Does Russia Want Lasting Peace Between Armenia and Azerbaijan?
Author: Ambassador (Ret.) Richard E. Hoagland
May 11, 2023
The short answer to the question posed in the title of this article is this: probably not.
A senior delegation from the Caspian Policy Center visiting Azerbaijan April 23-30 met with leading public- and private-sector officials, including government ministers and advisers, think-tank directors, and top academics. It’s not surprising that a significant part of our discussions focused on the current process between Armenia and Azerbaijan to seek a true and lasting peace after the 44-day Second Karabakh War of September-November 2020. Although Russia brokered the deal to halt that war, it’s actually been the United States and the European Union that have worked, quietly but persistently, to achieve a lasting peace. All of our interlocutors in Azerbaijan assured us that their government at the highest levels is grateful for that assistance and is truly committed to a final and lasting peace agreement.
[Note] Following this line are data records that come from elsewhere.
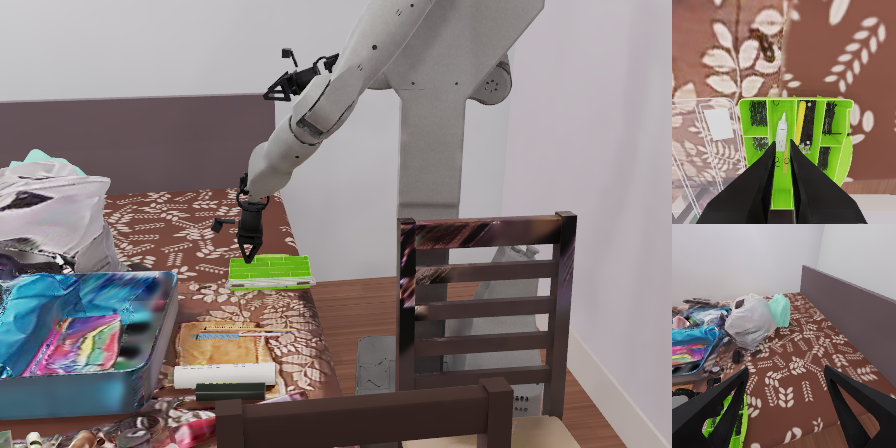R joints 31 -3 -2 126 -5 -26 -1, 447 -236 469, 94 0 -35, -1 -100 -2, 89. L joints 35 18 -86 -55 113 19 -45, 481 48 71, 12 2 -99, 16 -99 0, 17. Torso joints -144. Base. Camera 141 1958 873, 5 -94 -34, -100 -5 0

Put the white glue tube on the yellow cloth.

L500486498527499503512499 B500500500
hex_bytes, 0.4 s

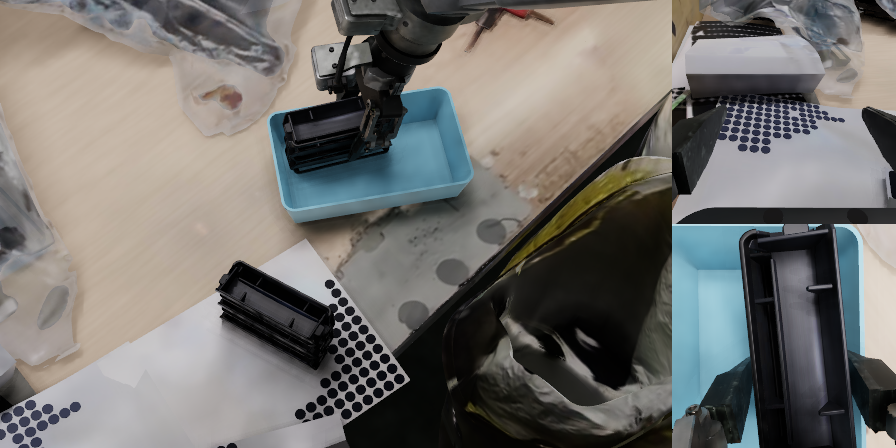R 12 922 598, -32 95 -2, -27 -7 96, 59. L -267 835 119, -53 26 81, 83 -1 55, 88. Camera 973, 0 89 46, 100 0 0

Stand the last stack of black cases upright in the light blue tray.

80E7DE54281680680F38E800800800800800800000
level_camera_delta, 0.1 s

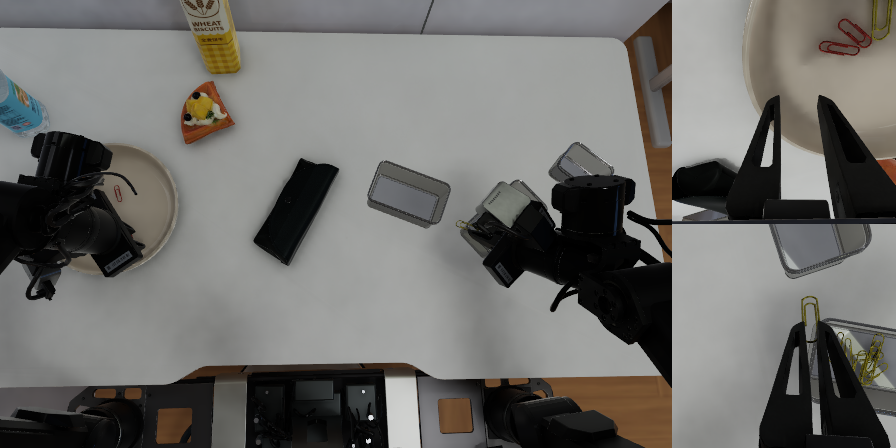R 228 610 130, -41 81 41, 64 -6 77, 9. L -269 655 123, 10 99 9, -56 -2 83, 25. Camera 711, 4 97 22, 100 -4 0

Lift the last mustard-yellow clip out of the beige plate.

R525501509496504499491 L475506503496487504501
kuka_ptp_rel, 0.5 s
We heard no outright criticism of Moscow, but we did hear multiple examples suggesting that the Kremlin is likely not as committed to helping Baku and Yerevan achieve a lasting peace as are Brussels and Washington. The primary example we heard was the appearance of Ruben Vardanyan as the “State Minister of Artsakh” two years after Russia brokered the deal that called a halt to the Second Karabakh War. “Artsakh” is the name ethnic Armenians have given to the Karabakh district of Azerbaijan that Armenia illegally occupied and had hoped eventually to annex – or to declare an independent republic.
Vardanyan, variously described as an Armenian billionaire businessman and a Russian oligarch, is known as “the father of the Russian stock market,” according Forbes, and was a co-founder of the Russian investment company, Troika Dialog, in the early 1990s. But even top levels of the government in Yerevan reportedly were uneasy about Vardanyan’s appearance in Karabakh, because in modern history leaders of Karabakh have tended to become prime ministers of Armenia, sometimes by ousting the incumbent. Whatever maneuvering and deal-cutting it took behind the scenes, Vardanyan was eased out in February 2023, opening the door for true negotiations between Yerevan and Baku.
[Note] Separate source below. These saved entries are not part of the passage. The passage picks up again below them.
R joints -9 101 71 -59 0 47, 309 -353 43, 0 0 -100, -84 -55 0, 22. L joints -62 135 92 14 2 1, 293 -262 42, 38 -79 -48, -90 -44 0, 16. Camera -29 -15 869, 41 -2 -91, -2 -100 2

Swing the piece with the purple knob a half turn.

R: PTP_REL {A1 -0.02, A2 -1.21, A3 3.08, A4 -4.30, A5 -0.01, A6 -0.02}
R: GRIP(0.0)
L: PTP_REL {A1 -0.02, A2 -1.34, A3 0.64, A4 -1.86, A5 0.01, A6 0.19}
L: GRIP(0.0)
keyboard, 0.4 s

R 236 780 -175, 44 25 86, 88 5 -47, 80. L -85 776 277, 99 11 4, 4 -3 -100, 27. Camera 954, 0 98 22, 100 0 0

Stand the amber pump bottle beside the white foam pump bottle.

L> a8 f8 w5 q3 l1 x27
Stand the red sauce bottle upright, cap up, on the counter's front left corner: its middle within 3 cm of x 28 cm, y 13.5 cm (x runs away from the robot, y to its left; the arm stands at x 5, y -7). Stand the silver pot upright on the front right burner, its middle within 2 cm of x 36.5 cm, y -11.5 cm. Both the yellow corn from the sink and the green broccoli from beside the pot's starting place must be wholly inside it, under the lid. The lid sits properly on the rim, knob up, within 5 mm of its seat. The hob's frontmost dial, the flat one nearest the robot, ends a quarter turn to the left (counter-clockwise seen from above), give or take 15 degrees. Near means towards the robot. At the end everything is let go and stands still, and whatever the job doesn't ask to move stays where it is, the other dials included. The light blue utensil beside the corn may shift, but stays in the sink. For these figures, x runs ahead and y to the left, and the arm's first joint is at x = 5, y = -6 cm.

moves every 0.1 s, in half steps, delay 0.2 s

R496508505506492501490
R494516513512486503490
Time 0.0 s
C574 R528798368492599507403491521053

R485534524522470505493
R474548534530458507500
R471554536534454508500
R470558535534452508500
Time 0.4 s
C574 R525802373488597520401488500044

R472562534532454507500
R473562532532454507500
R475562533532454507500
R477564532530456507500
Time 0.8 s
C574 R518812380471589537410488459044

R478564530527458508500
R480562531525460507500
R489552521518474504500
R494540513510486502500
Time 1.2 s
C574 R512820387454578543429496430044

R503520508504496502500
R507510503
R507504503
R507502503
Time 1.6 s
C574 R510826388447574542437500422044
We heard other examples, too, of Russia trying to call the shots in Karabakh, e.g., insisting that Russian should be the official language of Karabakh and that the Russian Orthodox Church should be its official “state religion,” essentially making Karabakh an exclave of Russia. Baku firmly said nyet and swatted both of those away. But what it couldn’t stop was the appearance of Russia’s so-called “peace keepers” following the 44-day war. This was the very first time Russian troops had been posted on Azerbaijan’s sovereign territory since its independence, and something that continues to rankle Baku. One minister with whom we had a two-hour conversation told us that it is essential for Yerevan and Baku to achieve a true and lasting peace, because “Moscow wants those peace keepers here for another 30 years!”
Why would the Russian government not want a lasting peace between Armenia and Azerbaijan, especially when its back is against the wall with Putin’s criminal war in Ukraine? It’s worth recalling what are called the prolonged conflicts that have persisted in the former Soviet space since the fall of the Soviet Union: Abkhazia and South Ossetia in Georgia, Transnistria in Moldova, Luhansk and Donbas in Ukraine, and Nagorno-Karabakh in Azerbaijan. Each in its own way is a break-away territory from the nation it found itself in at the fall of the Soviet Union. And for the last three decades, the Kremlin has done nothing to solve these festering problems, because the prolongation of these conflicts keeps those countries in Moscow’s sphere of influence. A true and lasting peace in each case would allow the countries involved to more freely choose their own international partners, rather than bow, first and foremost, to Russia. Moscow has feared that those new partners would inevitably be in the West.
During our delegation’s consultations before we left for Azerbaijan, the State Department specifically asked us to pass a message that, should Baku and Yerevan actually achieve a lasting peace, the U.S. presence and programs would increase significantly in the region – something that the Kremlin most decidedly does not want.
It’s important to note that Armenia and Azerbaijan are not committed to pursuing a true and lasting peace simply to please Washington or Brussels. Absolutely not! They are doing so because both Azerbaijan’s President Ilham Aliyev and Armenia’s Prime Minister Nikol Pashinyan apparently truly understand that the time has come for real peace and, so far, have brought most of their people along with them – despite the resistance of the radical Armenian dashnaks and their fellow travelers in the international Armenian diaspora. Further, these two national leaders understand that a true and lasting peace will lead eventually to prosperity in their own countries and throughout the South Caucasus region. And that would ultimately be a plus for all involved.
Finally, it’s worth noting that if just one post-Soviet prolonged conflict – Karabakh – can be truly resolved, then there is a glimmer of hope that the others could be, too. A senior presidential adviser in Baku said to us, “We ask the United States to use its special powers to help build this new, international, post-war reality.”